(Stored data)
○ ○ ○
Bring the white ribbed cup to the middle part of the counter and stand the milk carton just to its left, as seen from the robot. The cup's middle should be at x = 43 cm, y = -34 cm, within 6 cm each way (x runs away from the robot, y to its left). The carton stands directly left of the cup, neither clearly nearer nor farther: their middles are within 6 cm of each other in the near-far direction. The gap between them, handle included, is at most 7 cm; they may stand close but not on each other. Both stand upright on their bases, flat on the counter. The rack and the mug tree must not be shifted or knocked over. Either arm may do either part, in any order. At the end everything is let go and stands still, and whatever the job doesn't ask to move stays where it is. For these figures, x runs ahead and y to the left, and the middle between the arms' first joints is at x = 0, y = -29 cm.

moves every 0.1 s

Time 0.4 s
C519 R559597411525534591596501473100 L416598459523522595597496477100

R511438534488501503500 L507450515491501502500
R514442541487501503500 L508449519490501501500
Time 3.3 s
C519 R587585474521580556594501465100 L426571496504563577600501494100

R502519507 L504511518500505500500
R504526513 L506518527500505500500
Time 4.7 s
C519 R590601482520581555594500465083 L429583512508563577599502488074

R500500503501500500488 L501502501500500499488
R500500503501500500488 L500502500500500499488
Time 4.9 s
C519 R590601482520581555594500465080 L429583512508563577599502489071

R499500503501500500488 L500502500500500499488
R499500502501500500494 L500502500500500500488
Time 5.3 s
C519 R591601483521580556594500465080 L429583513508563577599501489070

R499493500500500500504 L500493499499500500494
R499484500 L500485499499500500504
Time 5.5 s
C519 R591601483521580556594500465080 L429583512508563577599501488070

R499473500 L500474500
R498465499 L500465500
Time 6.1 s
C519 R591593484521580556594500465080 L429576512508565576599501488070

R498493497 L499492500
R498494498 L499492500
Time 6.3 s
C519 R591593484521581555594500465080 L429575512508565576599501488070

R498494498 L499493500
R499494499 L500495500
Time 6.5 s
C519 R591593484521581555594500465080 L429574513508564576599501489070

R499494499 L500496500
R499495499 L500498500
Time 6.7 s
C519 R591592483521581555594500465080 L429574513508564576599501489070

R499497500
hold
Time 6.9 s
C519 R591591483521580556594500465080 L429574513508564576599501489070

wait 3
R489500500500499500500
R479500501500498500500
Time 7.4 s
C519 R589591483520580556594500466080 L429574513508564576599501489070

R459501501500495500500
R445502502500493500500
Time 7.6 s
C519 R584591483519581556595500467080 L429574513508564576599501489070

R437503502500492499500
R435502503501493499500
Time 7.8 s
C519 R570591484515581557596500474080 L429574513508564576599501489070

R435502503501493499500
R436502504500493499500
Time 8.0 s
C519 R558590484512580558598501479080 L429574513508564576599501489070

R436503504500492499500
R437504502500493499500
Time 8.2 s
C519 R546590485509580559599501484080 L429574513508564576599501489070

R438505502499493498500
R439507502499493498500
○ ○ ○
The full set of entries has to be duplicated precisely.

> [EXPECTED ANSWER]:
Bring the white ribbed cup to the middle part of the counter and stand the milk carton just to its left, as seen from the robot. The cup's middle should be at x = 43 cm, y = -34 cm, within 6 cm each way (x runs away from the robot, y to its left). The carton stands directly left of the cup, neither clearly nearer nor farther: their middles are within 6 cm of each other in the near-far direction. The gap between them, handle included, is at most 7 cm; they may stand close but not on each other. Both stand upright on their bases, flat on the counter. The rack and the mug tree must not be shifted or knocked over. Either arm may do either part, in any order. At the end everything is let go and stands still, and whatever the job doesn't ask to move stays where it is. For these figures, x runs ahead and y to the left, and the middle between the arms' first joints is at x = 0, y = -29 cm.

moves every 0.1 s

Time 0.4 s
C519 R559597411525534591596501473100 L416598459523522595597496477100

R511438534488501503500 L507450515491501502500
R514442541487501503500 L508449519490501501500
Time 3.3 s
C519 R587585474521580556594501465100 L426571496504563577600501494100

R502519507 L504511518500505500500
R504526513 L506518527500505500500
Time 4.7 s
C519 R590601482520581555594500465083 L429583512508563577599502488074

R500500503501500500488 L501502501500500499488
R500500503501500500488 L500502500500500499488
Time 4.9 s
C519 R590601482520581555594500465080 L429583512508563577599502489071

R499500503501500500488 L500502500500500499488
R499500502501500500494 L500502500500500500488
Time 5.3 s
C519 R591601483521580556594500465080 L429583513508563577599501489070

R499493500500500500504 L500493499499500500494
R499484500 L500485499499500500504
Time 5.5 s
C519 R591601483521580556594500465080 L429583512508563577599501488070

R499473500 L500474500
R498465499 L500465500
Time 6.1 s
C519 R591593484521580556594500465080 L429576512508565576599501488070

R498493497 L499492500
R498494498 L499492500
Time 6.3 s
C519 R591593484521581555594500465080 L429575512508565576599501488070

R498494498 L499493500
R499494499 L500495500
Time 6.5 s
C519 R591593484521581555594500465080 L429574513508564576599501489070

R499494499 L500496500
R499495499 L500498500
Time 6.7 s
C519 R591592483521581555594500465080 L429574513508564576599501489070

R499497500
hold
Time 6.9 s
C519 R591591483521580556594500465080 L429574513508564576599501489070

wait 3
R489500500500499500500
R479500501500498500500
Time 7.4 s
C519 R589591483520580556594500466080 L429574513508564576599501489070

R459501501500495500500
R445502502500493500500
Time 7.6 s
C519 R584591483519581556595500467080 L429574513508564576599501489070

R437503502500492499500
R435502503501493499500
Time 7.8 s
C519 R570591484515581557596500474080 L429574513508564576599501489070

R435502503501493499500
R436502504500493499500
Time 8.0 s
C519 R558590484512580558598501479080 L429574513508564576599501489070

R436503504500492499500
R437504502500493499500
Time 8.2 s
C519 R546590485509580559599501484080 L429574513508564576599501489070

R438505502499493498500
R439507502499493498500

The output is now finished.